To prawdopodobnie 1 z 10 najdoskonalszych i najwybitniejszych filmów wszechczasów!!
A już na pewno najlepsza i najbardziej perfekcyjna adaptacja powieści w historii kina! Ten film po prostu zachwyca i urzeka. Trzeba być wielkim artystą i wizjonerem kina żeby nakręcić takie dzieło, mówię oczywiście o reżyserze, który dzięki temu filmowi wszedł do grona najlepszych reżyserów świata. Tutaj każda scena jest czystą perfekcją, a scena na placu, gdzie miała się odbyć egzekucja jest jedną z najbardziej oryginalnych, niesamowitych i poruszających scen jakie kiedykolwiek nakręcono.
Tym co sprawiło, że ta adaptacja stała się arcydziełem jest niepowtarzalny, pełen odczuwalnego zagrożenia nastrój i klimat produkcji, który budują 4 elementy: Sposób prowadzenia narracji. Mistrzowska liryczna pełna niepokoju muzyka. Aktorstwo, w tym wybitna kreacja Bena. I na końcu zdjęcia, scenografia i montaż.
Nikt nigdy w kinie nie przedstawił portretu seryjnego mordercy w tak romantycznym, artystycznym i pełnym pasji ujęciu.

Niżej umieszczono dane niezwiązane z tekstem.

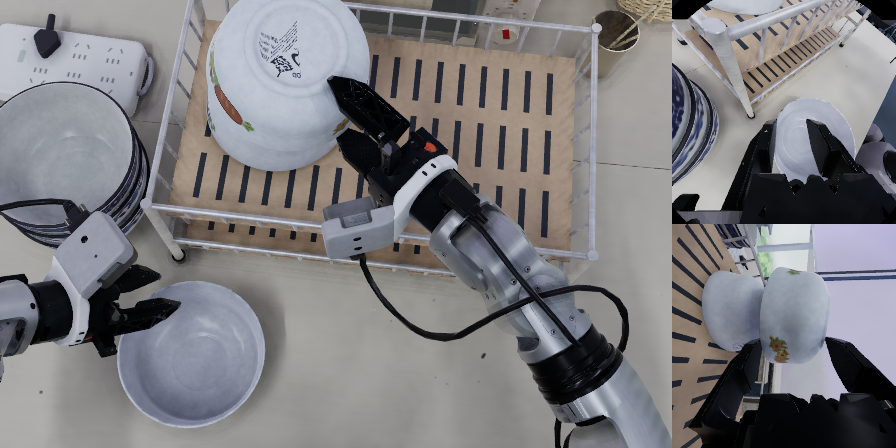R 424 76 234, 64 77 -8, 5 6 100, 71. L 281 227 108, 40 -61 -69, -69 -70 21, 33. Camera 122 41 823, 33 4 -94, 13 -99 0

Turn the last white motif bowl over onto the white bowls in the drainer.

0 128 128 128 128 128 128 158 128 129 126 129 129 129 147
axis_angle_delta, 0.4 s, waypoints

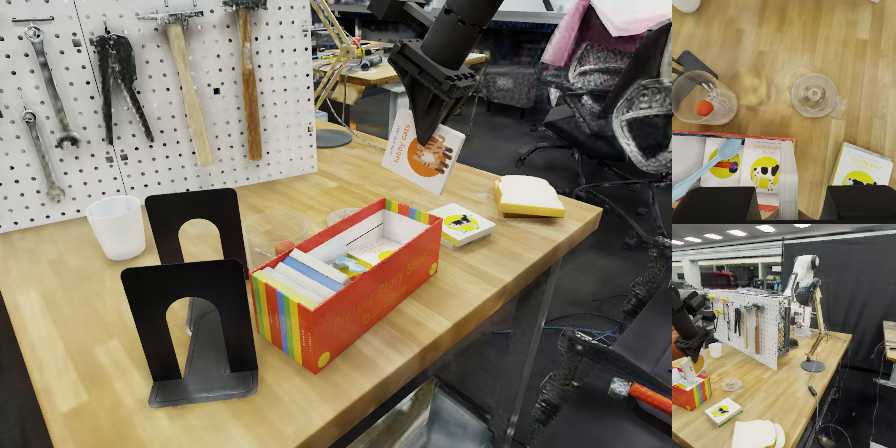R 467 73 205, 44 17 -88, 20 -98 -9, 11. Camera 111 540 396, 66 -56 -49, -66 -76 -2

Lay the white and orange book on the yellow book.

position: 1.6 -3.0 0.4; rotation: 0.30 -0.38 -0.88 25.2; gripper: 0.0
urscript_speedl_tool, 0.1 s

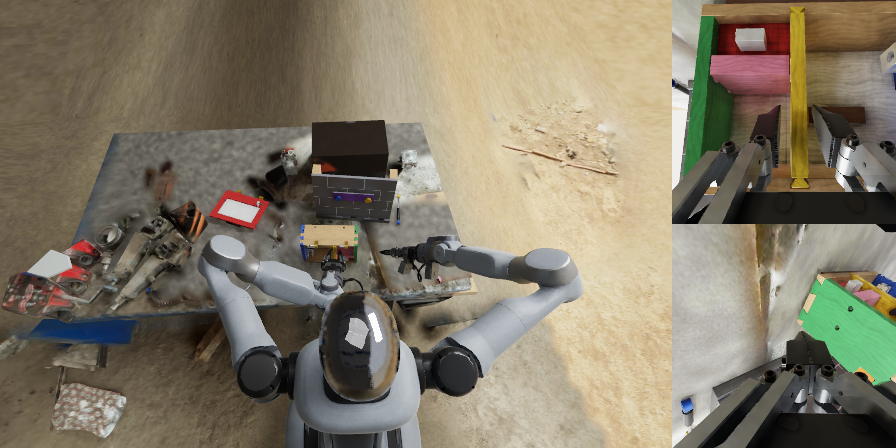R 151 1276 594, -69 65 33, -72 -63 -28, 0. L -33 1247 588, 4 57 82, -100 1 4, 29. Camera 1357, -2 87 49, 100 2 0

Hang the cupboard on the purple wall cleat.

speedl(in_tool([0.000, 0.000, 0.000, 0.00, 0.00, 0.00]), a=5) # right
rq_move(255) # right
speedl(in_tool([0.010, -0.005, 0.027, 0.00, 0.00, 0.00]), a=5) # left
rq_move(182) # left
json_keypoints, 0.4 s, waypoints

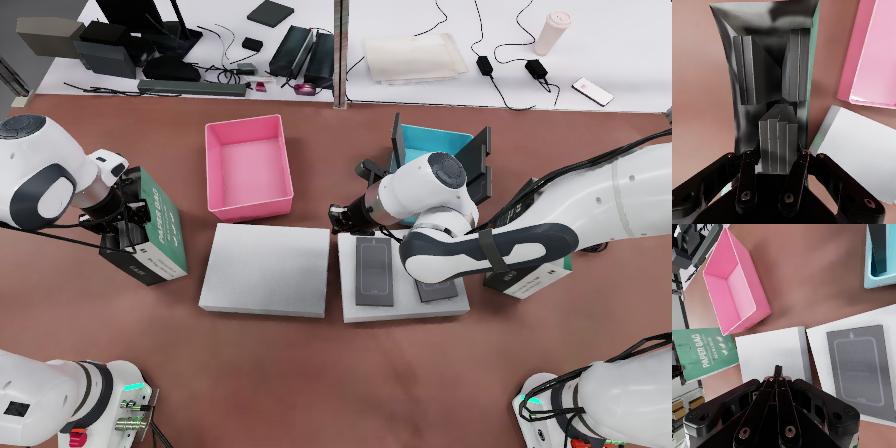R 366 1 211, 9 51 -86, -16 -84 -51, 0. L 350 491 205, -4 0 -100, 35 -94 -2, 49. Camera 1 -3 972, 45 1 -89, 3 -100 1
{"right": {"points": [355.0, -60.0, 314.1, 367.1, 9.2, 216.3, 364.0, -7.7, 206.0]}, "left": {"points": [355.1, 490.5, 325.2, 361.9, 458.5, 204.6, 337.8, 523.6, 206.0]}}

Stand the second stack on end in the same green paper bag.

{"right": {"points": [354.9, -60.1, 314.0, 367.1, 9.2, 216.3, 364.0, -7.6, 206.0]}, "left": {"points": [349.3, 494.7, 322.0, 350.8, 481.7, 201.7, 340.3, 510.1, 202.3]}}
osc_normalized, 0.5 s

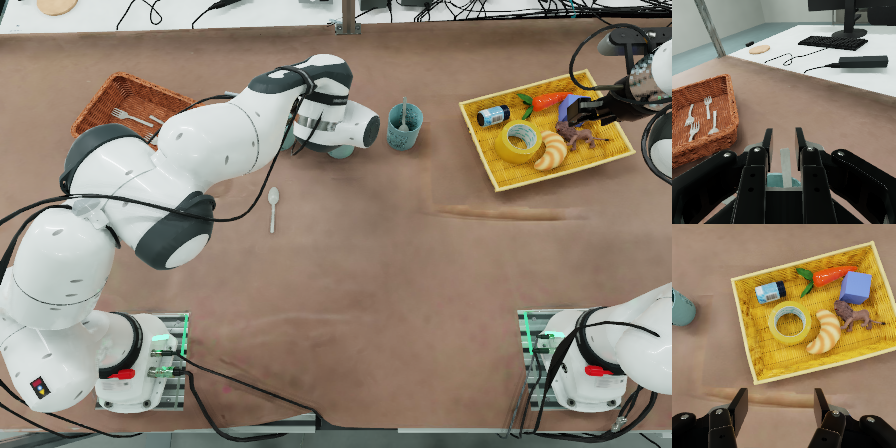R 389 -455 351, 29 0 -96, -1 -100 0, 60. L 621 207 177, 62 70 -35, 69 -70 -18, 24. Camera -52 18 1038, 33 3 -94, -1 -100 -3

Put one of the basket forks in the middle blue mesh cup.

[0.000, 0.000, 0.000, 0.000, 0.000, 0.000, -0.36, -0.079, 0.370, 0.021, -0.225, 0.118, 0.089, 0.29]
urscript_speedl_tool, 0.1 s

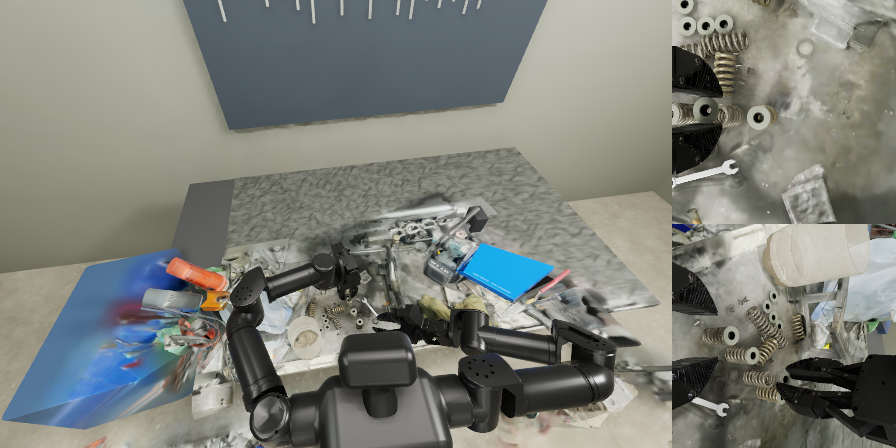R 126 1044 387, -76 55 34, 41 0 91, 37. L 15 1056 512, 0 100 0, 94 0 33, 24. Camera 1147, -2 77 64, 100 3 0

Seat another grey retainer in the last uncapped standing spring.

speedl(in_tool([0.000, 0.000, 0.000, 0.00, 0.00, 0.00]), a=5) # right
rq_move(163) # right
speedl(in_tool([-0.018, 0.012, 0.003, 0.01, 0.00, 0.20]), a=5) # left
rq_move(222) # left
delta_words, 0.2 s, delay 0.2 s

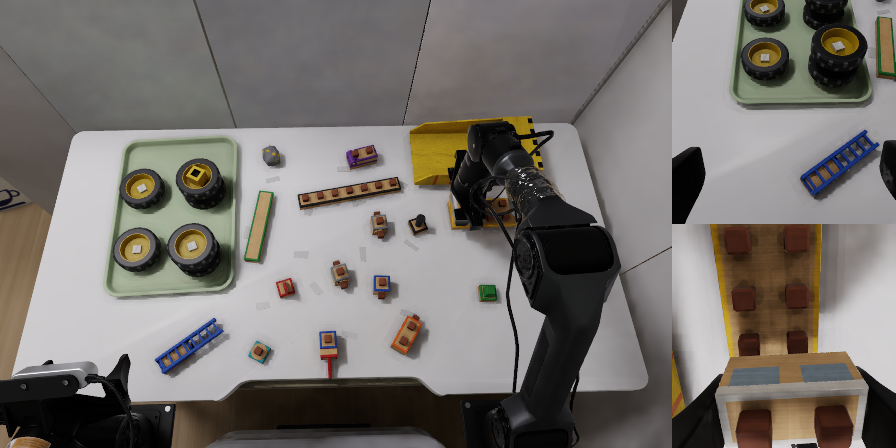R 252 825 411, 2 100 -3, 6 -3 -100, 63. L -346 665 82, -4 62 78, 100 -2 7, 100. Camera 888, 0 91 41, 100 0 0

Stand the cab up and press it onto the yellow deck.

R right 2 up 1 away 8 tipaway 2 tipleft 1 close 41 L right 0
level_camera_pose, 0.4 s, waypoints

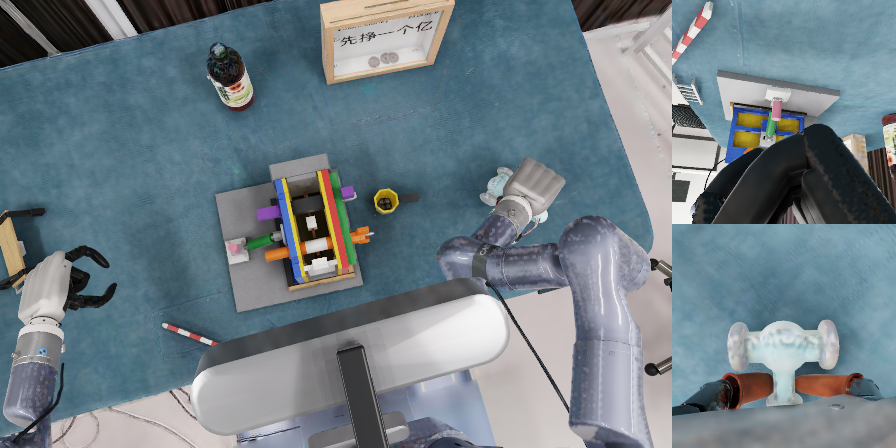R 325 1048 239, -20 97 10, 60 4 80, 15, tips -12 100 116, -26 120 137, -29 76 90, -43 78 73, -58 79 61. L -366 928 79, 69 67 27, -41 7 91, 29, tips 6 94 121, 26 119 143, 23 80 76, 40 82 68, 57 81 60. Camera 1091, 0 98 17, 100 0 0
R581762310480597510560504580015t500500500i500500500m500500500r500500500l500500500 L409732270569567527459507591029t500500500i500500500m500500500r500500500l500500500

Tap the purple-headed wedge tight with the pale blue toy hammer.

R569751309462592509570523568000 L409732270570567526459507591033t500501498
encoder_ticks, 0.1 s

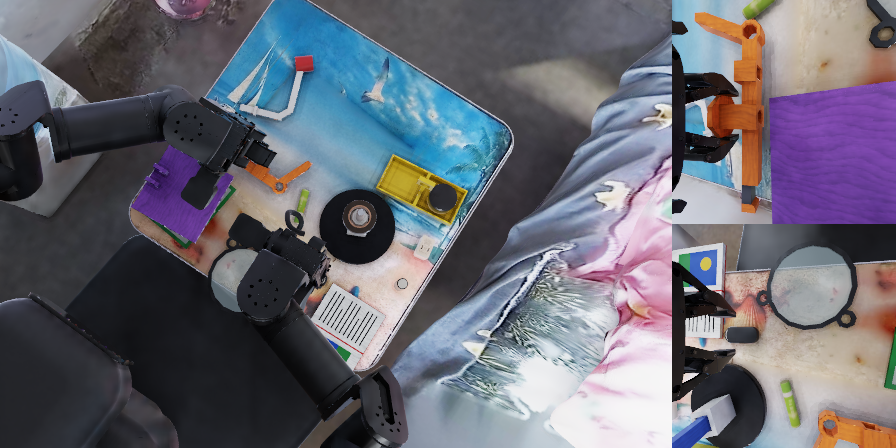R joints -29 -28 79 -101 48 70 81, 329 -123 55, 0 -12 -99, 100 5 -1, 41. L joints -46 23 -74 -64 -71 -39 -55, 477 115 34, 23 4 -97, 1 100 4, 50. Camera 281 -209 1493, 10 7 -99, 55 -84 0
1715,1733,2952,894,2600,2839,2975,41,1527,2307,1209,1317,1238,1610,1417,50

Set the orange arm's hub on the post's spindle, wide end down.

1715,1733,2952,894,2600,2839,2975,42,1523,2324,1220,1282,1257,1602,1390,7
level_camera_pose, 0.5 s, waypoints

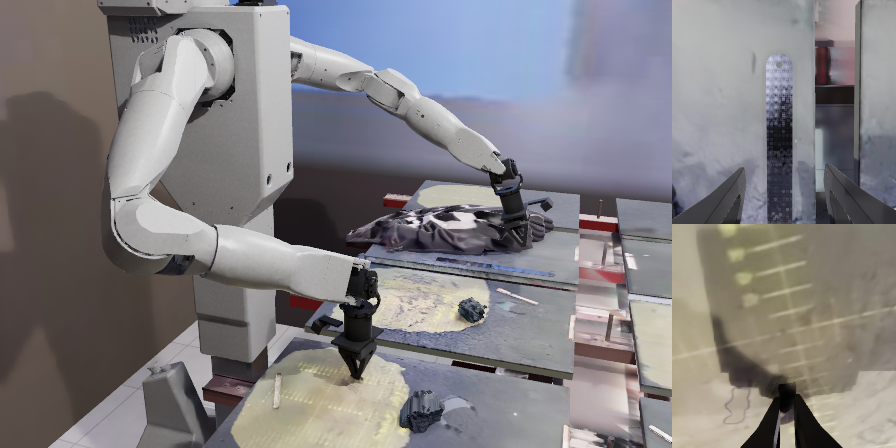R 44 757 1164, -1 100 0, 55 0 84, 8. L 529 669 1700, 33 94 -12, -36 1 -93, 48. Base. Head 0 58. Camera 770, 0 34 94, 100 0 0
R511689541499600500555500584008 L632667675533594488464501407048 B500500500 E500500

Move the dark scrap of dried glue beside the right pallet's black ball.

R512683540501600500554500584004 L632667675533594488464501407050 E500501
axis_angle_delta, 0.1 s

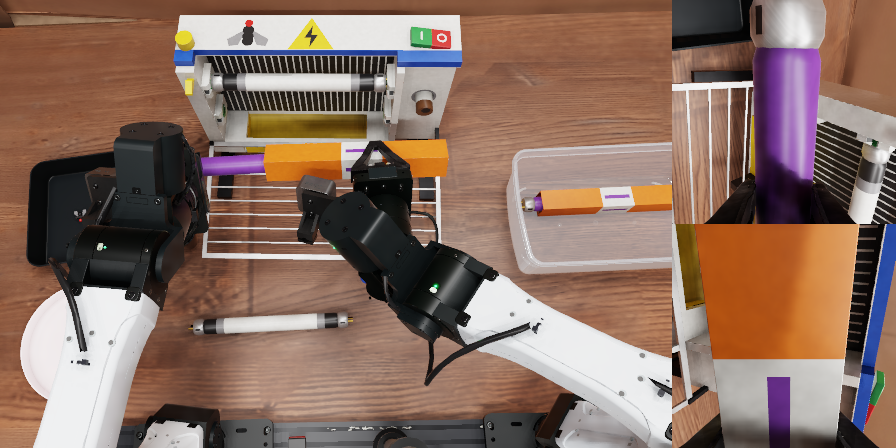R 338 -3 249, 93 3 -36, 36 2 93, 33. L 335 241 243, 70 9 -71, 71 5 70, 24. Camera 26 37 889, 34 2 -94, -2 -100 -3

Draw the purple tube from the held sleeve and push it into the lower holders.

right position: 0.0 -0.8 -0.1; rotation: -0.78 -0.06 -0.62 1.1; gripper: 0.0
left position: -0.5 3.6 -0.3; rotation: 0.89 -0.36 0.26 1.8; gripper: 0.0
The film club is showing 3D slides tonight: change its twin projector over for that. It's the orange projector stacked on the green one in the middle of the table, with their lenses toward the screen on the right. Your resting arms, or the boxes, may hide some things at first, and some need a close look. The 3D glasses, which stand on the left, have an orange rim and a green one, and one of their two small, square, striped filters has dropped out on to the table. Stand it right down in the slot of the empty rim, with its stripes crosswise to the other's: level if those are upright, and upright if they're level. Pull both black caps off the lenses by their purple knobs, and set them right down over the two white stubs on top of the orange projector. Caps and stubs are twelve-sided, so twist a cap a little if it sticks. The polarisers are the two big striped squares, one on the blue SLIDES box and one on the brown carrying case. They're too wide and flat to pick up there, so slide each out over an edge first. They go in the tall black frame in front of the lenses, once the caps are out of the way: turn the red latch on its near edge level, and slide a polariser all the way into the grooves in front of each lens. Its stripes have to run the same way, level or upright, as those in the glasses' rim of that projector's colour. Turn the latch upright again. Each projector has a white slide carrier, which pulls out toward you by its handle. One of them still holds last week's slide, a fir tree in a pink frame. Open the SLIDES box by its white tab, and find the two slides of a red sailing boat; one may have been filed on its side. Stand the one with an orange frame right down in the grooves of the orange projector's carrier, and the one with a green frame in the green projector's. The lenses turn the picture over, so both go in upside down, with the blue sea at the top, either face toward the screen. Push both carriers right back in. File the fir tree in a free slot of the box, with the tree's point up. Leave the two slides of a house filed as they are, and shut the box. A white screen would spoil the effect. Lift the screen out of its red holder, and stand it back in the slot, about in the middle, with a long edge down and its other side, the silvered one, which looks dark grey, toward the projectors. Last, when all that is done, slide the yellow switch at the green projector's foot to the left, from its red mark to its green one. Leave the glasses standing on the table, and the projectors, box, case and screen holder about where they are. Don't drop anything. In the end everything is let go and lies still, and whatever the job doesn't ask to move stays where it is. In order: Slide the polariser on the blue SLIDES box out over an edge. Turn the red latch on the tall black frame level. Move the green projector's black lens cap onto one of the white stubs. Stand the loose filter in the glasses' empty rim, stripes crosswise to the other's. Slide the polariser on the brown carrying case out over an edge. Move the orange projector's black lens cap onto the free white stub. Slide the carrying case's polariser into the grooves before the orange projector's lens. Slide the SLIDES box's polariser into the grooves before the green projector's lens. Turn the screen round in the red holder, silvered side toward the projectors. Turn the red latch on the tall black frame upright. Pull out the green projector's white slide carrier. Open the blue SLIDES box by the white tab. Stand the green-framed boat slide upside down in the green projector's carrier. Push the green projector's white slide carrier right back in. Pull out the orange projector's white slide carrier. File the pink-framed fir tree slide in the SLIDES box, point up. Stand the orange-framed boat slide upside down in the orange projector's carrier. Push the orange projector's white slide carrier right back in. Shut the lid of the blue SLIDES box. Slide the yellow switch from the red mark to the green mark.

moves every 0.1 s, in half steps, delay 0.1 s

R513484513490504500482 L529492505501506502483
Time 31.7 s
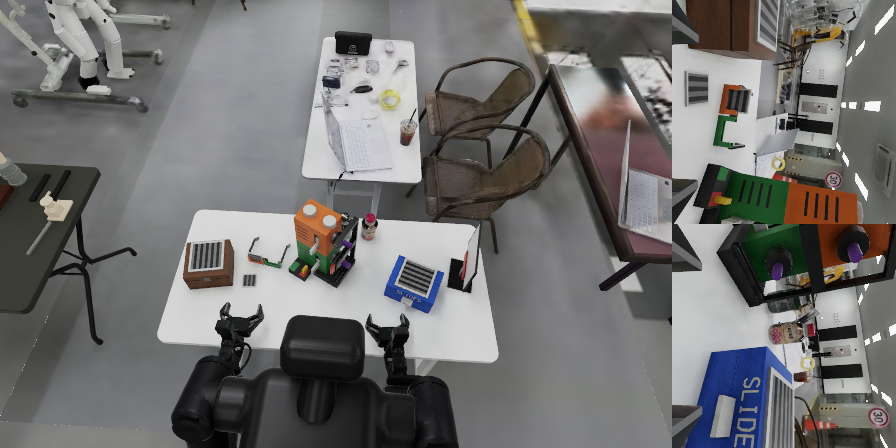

Choć całkowicie zgodzę się, że film buduje genialnie nastrój grozy, także sama kreacja bohatera (o którym prawie nic nie wiadomo) jest mistrzowsko oparta na maleńkich detalach. Muzyka, zdjęcia, to wszystko działa perfekcyjnie. Nie zmienia to jednak faktu, że Pachnidło jest skomponowane, niczym perfumy, z 3 części i tylko jedno działa. Początek. Wprowadzenie postaci, jego rozumienia i pojmowania świata, przedstawienie wizji rzeczywistości nie obiektów lecz zapachów. Jednak następująca po nich nuta obsesyjnego psychopatycznego mordercy juz psuje całość. Czemu? Jak? Na to film nie odpowiada. Główny bohater zmienia się w robocopa, niepowstrzymanego i jednotorowego. A ostatnia zaś nuta, ta która trwa, która przesyca wszystko i zostawia wspomnienia to: wtf. Co - to - ma - być? Wspomniana scena na placu to punkt kulminacyjny tego odczucia. Ja poczułem się jakby ktoś mi właśnie wrzucił szczura do zupy. Oto genialnie opowiedziana historia człowieka widzącego świat zupełnie inaczej, może bezdusznie zmienia się w film fantasy. Brakowało Aragorna wjeżdżającego konno do miasta.
Oczywiście domyślam się że książka właśnie tak się kończyła, jednak nie mogę dać filmowi 10 jeśli jedyne co pozostaje po nim w umyśle, to "co ćpali ci ludzie?" A powinno być "cóż za geniusz to stworzył..."
zagdzam sie z toba. i h z tymi co go zle oceniaja bo film jest doskonaly i jedyny w swym rodzaju!